Homemade Eyepieces

Eyepieces are much easier to build than most people think. I have never understood why so few telescope makers build their own. Although my methods used sophisticated equipment unavailable to most hobbyists, it isn't necessary to use such equipment. A simple, small bench lathe, a caliper, and a few cutting tool are all that is needed. Wood workers can make eyepiece barrels on a wood lathe. All of the eyepieces on this page were made from surplus optics available from the sources listed on the links page.

Please note that I build only for my own instruction and that none of these eyepieces are for sale.


A collection of 11  eyepiecesI experimented with a variety of eyepiece designs and eventually produced a set composed of five Plossls, three modified Kellners, one Erfle, one experimental four-element of my own design, and one orthoscopic. (Not shown here are the two-inch eyepieces). Each of these designs is discussed below.

Click on the photos to enlarge.


Text cut into the EP barrelAll of my eyepiece designs were first constructed in virtual reality in SurfCam or SolidWorks, three-dimensional surface and solid modeling programs. I used Surfcam to project text onto a cylindrical surface and posted the file to an NC machine which cut the text into the black barrel. I then sprayed paint over the black urethane barrel and sanded off everything that was not down in the carved grooves, leaving a finished product that looks like it came from a factory in Japan. Talk about overkill! But it was fun.


Lathe toolsI began by mixing up a batch of Urethane with black coloring. This was poured into a tube and allowed to harden, giving me rods of black urethane to turn on a lathe. The long cutters are required to get inside the tube and create the internal diameters needed to hold the lenses. Since the exit opening is smaller than the eyelens (the lens nearest the eye) which is always smaller than the field lens, it was easy to step out the diameters in one operation, from one side. Some of the drawings behind the eyepieces will illustrate this.

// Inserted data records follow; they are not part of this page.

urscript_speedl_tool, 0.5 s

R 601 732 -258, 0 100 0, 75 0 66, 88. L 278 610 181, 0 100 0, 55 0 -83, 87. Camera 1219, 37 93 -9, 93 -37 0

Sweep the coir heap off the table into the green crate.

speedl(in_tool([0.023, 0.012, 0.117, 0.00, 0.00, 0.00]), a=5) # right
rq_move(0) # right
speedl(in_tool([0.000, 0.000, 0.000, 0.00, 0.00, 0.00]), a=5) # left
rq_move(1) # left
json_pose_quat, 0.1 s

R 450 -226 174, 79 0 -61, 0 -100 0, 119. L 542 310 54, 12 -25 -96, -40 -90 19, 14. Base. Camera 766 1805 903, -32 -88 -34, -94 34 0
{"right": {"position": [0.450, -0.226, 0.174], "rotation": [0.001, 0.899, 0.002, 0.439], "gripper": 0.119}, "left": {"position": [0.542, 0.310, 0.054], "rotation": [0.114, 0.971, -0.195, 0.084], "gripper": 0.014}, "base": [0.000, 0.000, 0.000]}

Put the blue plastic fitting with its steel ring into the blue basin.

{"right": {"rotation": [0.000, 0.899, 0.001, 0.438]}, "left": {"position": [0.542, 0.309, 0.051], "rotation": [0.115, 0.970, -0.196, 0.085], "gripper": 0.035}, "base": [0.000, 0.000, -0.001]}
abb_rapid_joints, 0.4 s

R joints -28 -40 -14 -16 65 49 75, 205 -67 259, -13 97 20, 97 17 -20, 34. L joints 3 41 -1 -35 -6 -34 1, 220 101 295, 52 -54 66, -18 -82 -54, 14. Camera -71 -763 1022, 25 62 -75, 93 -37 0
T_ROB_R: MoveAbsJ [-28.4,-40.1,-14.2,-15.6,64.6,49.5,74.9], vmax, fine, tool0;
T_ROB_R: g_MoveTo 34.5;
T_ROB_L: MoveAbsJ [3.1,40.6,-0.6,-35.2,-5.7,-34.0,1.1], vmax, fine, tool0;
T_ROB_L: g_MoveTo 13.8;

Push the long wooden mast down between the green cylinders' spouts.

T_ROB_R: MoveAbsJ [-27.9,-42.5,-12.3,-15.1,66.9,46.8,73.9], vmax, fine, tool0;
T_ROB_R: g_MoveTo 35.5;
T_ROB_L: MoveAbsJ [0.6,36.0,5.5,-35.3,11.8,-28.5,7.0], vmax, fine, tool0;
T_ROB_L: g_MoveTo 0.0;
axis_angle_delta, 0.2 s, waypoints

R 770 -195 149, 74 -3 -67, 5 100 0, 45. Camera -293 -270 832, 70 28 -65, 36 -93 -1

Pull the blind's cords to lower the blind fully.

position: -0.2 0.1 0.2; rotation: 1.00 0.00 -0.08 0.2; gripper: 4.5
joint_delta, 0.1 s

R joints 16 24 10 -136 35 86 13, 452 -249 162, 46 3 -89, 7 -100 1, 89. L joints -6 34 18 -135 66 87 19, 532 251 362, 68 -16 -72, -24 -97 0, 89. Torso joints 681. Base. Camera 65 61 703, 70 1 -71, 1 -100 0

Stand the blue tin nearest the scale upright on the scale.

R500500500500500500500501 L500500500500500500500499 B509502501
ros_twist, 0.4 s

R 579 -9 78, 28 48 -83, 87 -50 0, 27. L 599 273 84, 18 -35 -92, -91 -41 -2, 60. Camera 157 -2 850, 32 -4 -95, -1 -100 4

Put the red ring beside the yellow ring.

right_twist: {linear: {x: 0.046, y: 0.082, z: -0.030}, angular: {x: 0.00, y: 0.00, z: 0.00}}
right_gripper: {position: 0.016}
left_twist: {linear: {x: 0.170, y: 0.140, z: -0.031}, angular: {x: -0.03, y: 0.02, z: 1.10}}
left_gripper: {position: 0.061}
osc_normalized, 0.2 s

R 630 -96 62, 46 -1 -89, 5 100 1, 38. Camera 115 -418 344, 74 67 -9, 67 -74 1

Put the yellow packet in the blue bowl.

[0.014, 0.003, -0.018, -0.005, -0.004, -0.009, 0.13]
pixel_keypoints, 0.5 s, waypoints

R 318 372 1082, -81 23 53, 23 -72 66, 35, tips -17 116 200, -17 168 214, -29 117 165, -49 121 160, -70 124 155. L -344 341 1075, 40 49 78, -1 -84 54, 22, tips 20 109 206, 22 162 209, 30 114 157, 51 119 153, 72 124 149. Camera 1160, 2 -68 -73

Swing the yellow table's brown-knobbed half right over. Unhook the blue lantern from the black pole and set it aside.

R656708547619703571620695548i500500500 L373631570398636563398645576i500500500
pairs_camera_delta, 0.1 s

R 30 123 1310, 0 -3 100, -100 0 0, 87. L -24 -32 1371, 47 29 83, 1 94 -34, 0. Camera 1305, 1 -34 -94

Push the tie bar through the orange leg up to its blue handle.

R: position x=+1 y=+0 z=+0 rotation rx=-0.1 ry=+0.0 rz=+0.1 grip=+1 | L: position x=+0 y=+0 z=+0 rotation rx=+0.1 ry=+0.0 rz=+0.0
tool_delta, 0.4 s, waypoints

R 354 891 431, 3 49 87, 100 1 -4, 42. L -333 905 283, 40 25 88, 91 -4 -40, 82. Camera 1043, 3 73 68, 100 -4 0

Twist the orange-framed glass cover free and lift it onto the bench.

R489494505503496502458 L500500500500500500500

Calipers, spacers, reticleA good pair of calipers is necessary to measure the rings and spacers used to hold the lenses in place. A drop of superglue permanently bonds the urethane. The reticle eyepiece uses a glass military reticle held at the focal point, so that the etched lines are in focus. Each eyepiece was finished off with a field stop which sharply defines the apparant field of view. If the edges of the field of an eyepiece start to distort the image, a smaller field stop eliminates the bad area. You could probably enlarge the apparant field of view of any eyepiece by removing the field stop, but you would probably pick up some edge distortion. Also, the image would appear to fade away at the edges instead of being sharply defined. I did this intentionally in some of my ultra-wide angle eyepieces since it helps increase the "space-walk" effect. The effect is so impressive that I can live with a little distortion.


Text cut into the EP barrelMy modified Kellner is simply the Kellner design turned upside down. By placing the shorter focal length lens on top of the longer one, the apparant field of view is increased. This is not a new idea. Edmund has done it for years with their RKE eyepieces, although they have taken it a step further and achieved superior results by carefully matching two different types of glass to reduce chromatic aberrations.


20mm Mod. Kellner, 22mm 4-elementThe 20mm eyepiece is a modified Kellner. The 22mm eyepiece has four elements and doesn't quite fit into any design category, but it works quite well. The four elements are a double convex eyelens, an achromat (two lenses glued together) and a plano convex field lens. Some people would call it an old-style Konig. The upended eyepiece shows a field stop.


A collection of 11  eyepiecesThe Plossl is the easiest design to build, consisting of two achromats nearly touching. An achromat is a compound lens made from two pieces of glass, each lens having optical properties that cancel out most of the aberrations of the other lens. The image is usually quite sharp with a field of view of 50 degrees. I found it difficult to build a bad Plossl, as long as I stayed within normal design parameters (see the links page for basic eyepiece design).

I built only one orthoscopic eyepiece, owing to the scarcity of good triplets. It is made with four elements in two groups--a triplet field lens and a single positive eye lens. Color correction, contrast, and resolution are superior to any other design. The only reason they are not popular today is the narrow field of view. The orthoscopic is still the best choice for viewing planets and details on the sun and moon, where a wide field of view is unnecessary.